The case of Peter Coady v Gerard Coady has been reported recently. It is an interesting case discussing the validity of Wills generally but, specifically, Wills that were created during the Covid pandemic lockdowns.
General principle
For a Will to be valid, it must be signed in line with statutory requirements set out in Section 9 of the Wills Act 1837. Section 9 of the Wills Act states that a valid Will must be in writing and signed by the ‘testator’ (the person making the Will). That signature must be made or acknowledged in the presence of two witnesses, who must also sign in the presence of the testator.
Facts of the case
In 2020, Ms Kathleen Coady created a Will appointing her son, Gerard as the sole executor and the sole residuary beneficiary. This replaced an earlier Will from March 2017, under which Peter Coady (the claimant) was the executor and residuary beneficiary.

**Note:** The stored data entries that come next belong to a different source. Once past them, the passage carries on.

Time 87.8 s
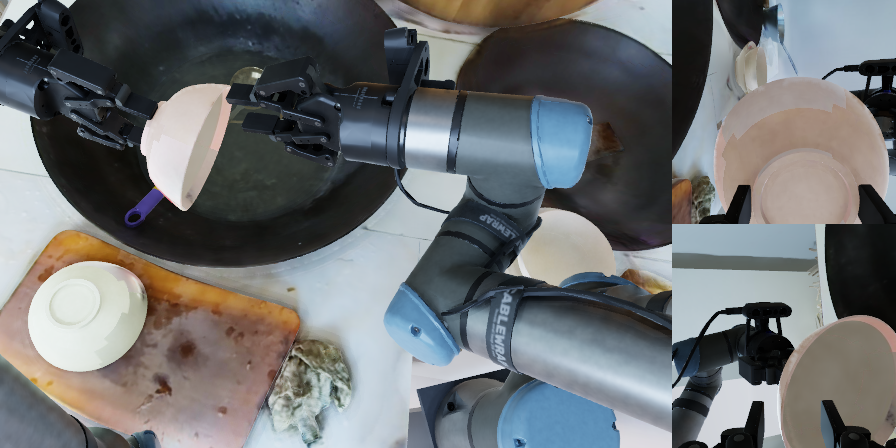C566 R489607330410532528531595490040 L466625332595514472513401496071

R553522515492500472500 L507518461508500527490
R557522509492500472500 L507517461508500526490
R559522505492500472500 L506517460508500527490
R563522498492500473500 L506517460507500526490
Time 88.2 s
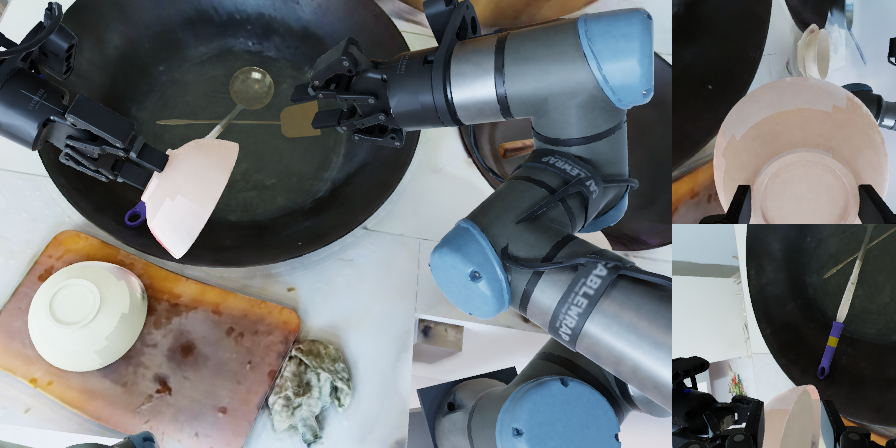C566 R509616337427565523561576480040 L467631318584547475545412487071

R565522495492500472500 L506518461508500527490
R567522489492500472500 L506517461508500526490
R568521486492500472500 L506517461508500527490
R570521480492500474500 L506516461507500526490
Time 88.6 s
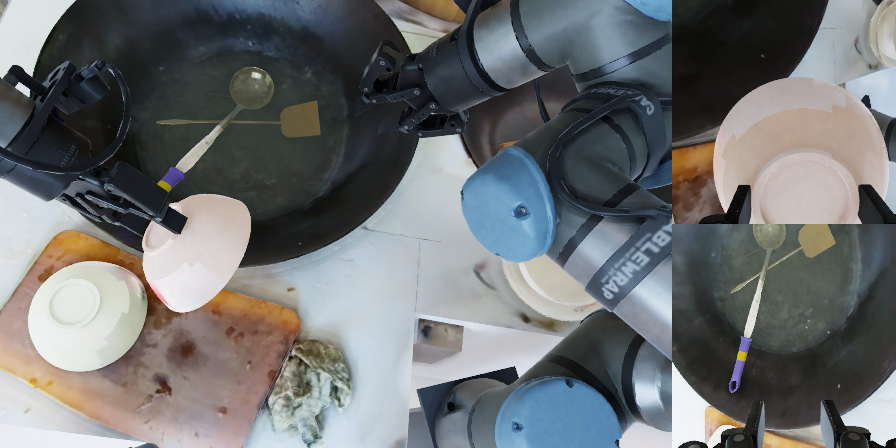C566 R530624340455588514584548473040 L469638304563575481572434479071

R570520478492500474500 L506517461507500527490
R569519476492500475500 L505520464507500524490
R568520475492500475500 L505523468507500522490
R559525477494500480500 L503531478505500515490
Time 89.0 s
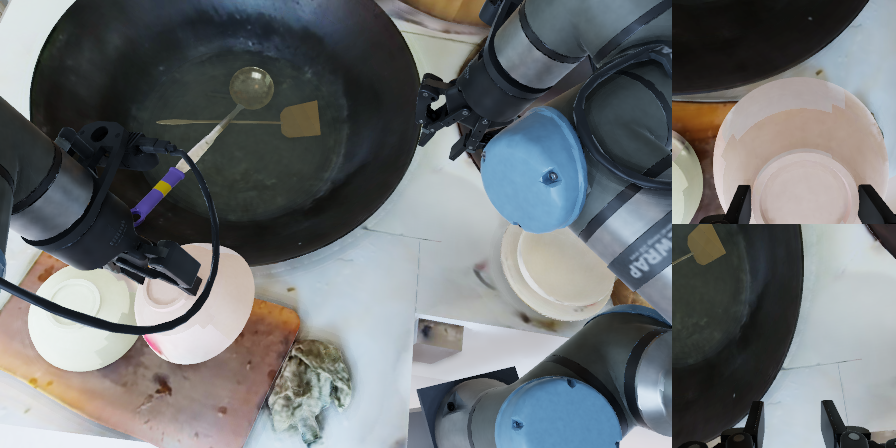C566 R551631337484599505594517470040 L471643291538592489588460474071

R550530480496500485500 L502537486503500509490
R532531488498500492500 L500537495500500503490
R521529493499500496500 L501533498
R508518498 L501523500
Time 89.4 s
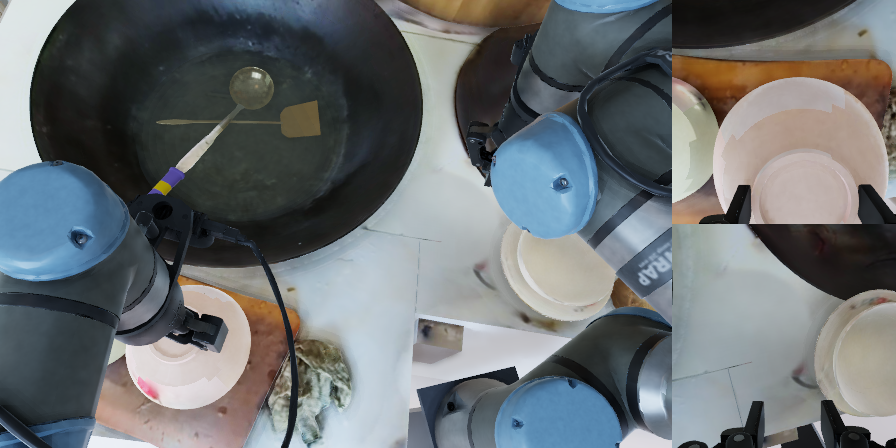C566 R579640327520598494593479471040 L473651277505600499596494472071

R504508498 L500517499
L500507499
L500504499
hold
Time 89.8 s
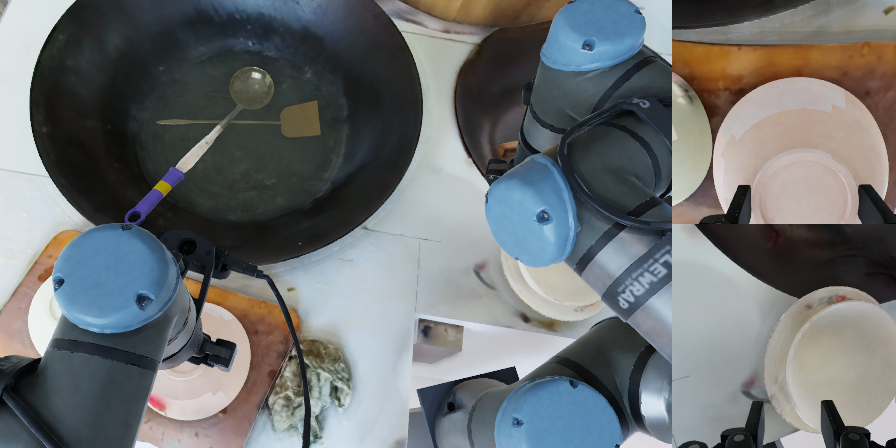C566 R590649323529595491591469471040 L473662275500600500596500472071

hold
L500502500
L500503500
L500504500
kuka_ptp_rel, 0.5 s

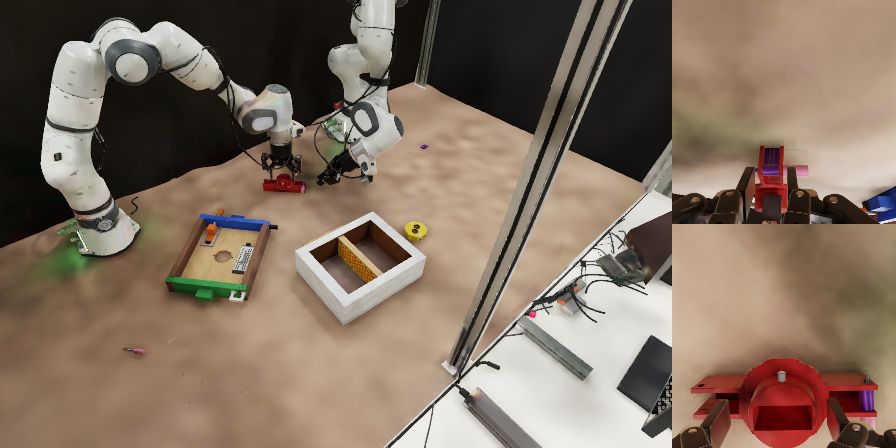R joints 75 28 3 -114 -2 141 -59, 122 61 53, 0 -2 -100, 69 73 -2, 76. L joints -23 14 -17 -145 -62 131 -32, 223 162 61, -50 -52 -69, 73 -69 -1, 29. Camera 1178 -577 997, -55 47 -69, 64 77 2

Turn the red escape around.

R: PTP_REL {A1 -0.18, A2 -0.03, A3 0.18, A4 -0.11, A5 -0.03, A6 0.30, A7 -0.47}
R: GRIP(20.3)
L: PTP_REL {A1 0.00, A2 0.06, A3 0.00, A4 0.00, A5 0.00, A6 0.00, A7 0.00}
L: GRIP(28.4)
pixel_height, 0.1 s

Following Kathleen Coady’s death in November 2022, Peter argued that the Will was not properly signed and witnessed as the Will was drafted during the first Covid-19 lockdown, prepared by Solicitors and signed at home due to social distancing restrictions.
The key dispute concerned what happened during the execution of the 2020 Will. In giving evidence, one of the witnesses said that both he and his mother were asked by Gerard to witness the Will as an emergency measure. They entered the back garden, where a table had been set up about 10-12 feet from the back door. Kathleen, the testator, was seated inside at a dining table, 6-8 feet from the door. The witness described her as very ill, half asleep, frail and silent making no acknowledgment of their presence. The witnesses did not see her sign the will and she could not see them witness her signature. The entire process lasted 2-3 minutes and there was no conversation in respect of the papers, and some were folded and partially covered.

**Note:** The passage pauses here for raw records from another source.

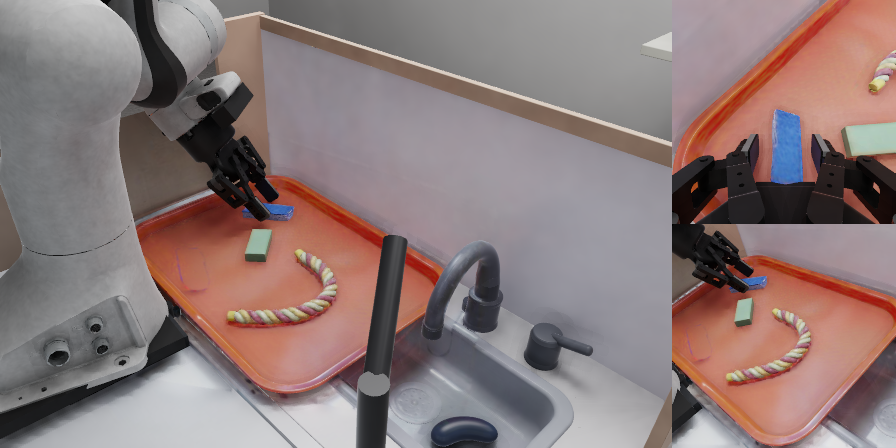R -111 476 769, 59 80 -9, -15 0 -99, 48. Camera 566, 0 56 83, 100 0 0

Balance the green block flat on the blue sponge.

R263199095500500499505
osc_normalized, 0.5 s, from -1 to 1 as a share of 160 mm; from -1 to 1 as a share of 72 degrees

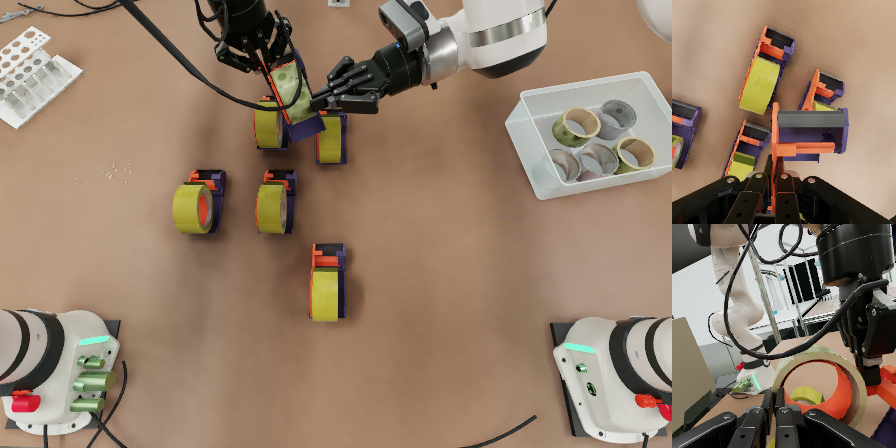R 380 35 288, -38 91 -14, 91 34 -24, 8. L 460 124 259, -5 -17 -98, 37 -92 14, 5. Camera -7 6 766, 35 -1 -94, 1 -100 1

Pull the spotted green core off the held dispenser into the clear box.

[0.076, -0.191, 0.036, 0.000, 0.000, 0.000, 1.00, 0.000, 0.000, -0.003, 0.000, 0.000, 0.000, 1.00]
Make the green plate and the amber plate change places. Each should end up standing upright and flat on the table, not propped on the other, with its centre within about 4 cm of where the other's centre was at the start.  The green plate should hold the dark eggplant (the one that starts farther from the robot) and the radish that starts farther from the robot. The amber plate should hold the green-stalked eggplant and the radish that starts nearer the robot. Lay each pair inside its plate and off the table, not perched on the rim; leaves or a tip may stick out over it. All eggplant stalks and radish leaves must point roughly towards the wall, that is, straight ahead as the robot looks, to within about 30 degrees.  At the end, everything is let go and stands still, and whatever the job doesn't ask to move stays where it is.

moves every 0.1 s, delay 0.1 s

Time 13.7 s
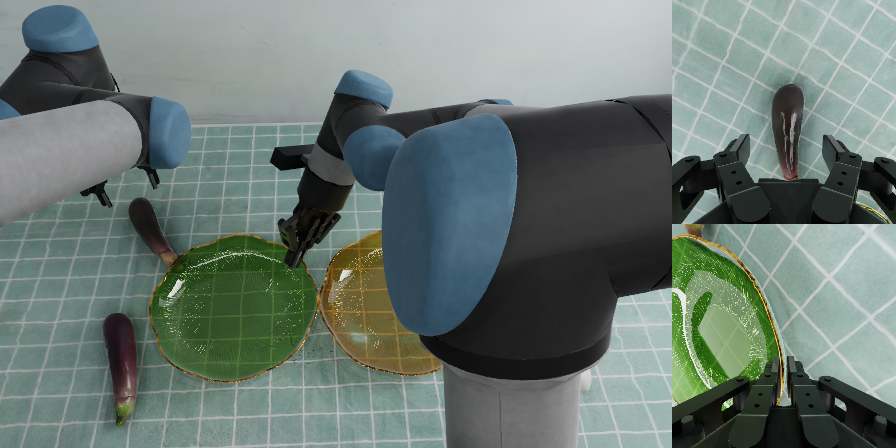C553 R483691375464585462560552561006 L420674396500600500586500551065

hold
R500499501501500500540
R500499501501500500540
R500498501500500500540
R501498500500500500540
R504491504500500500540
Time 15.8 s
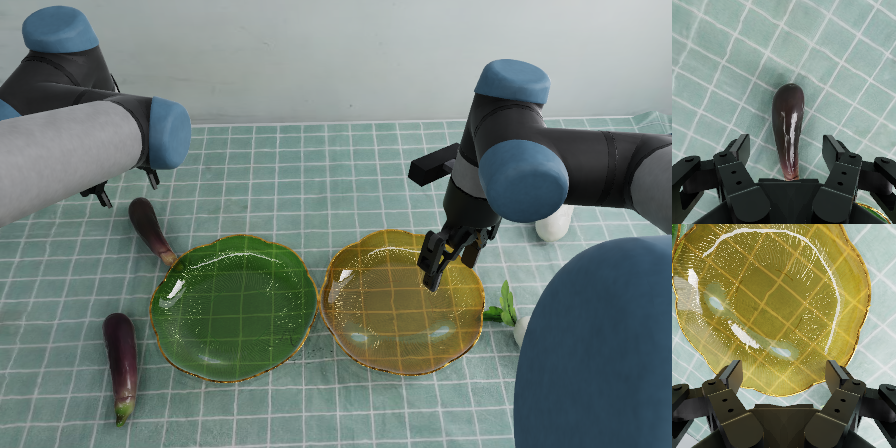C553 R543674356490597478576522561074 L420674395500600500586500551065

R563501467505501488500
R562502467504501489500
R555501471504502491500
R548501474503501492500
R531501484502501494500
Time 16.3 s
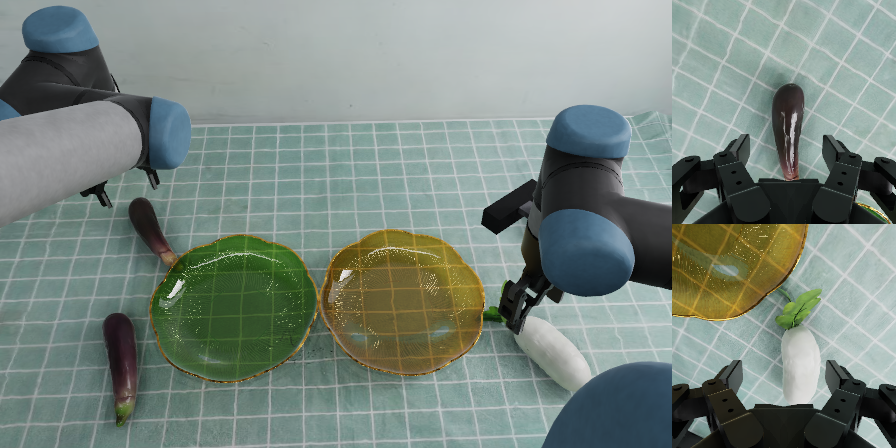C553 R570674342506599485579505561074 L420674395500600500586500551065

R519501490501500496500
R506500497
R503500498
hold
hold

However, Gerard’s account was different. Gerard claimed that the solicitor’s instructions were followed precisely, the Will was read aloud to Kathleen Coady, and the witnesses could see the Kathleen’s signature and she greeted and thanked both witnesses. The court found this evidence to be suspicious and unreliable.

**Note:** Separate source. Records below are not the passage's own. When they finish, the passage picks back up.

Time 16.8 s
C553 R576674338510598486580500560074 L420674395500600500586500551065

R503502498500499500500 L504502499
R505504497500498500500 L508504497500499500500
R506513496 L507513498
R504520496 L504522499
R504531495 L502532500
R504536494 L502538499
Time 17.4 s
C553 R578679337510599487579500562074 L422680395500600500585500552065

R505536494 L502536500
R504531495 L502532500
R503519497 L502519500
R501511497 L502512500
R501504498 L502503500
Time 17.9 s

The court acknowledged, when coming to its decision, the temporary extension to legislation which allowed for Wills to be executed by video conference during the pandemic (the Electronic Communications Amendment Coronavirus Order 2020). However the court stressed that the simultaneous presence and acknowledgement requirements did still apply. The court ruled that the Will was invalid for non-compliance with requirement of section 9 of the Wills Act 1837.
Key considerations
The case is a reminder of the potential issues with Wills that were made and executed a during covid lockdowns, when social distancing requirements meant that the usual protocols could not be followed. The best course of action following the publication of this case would be to review any Wills made during the covid pandemic to make sure that they were validly executed. It is acknowledged that the circumstances during lockdown were extenuating, however, the court stressed that the section 9 legal formalities must still be adhered to. This is particularly relevant if your Will was executed via video conference under the temporary legislation, as there is risk of these documents being found to be invalid. In any event, it has now been over 5 years since the first covid lockdown and, as such, a review of any Wills made during that period is now timely.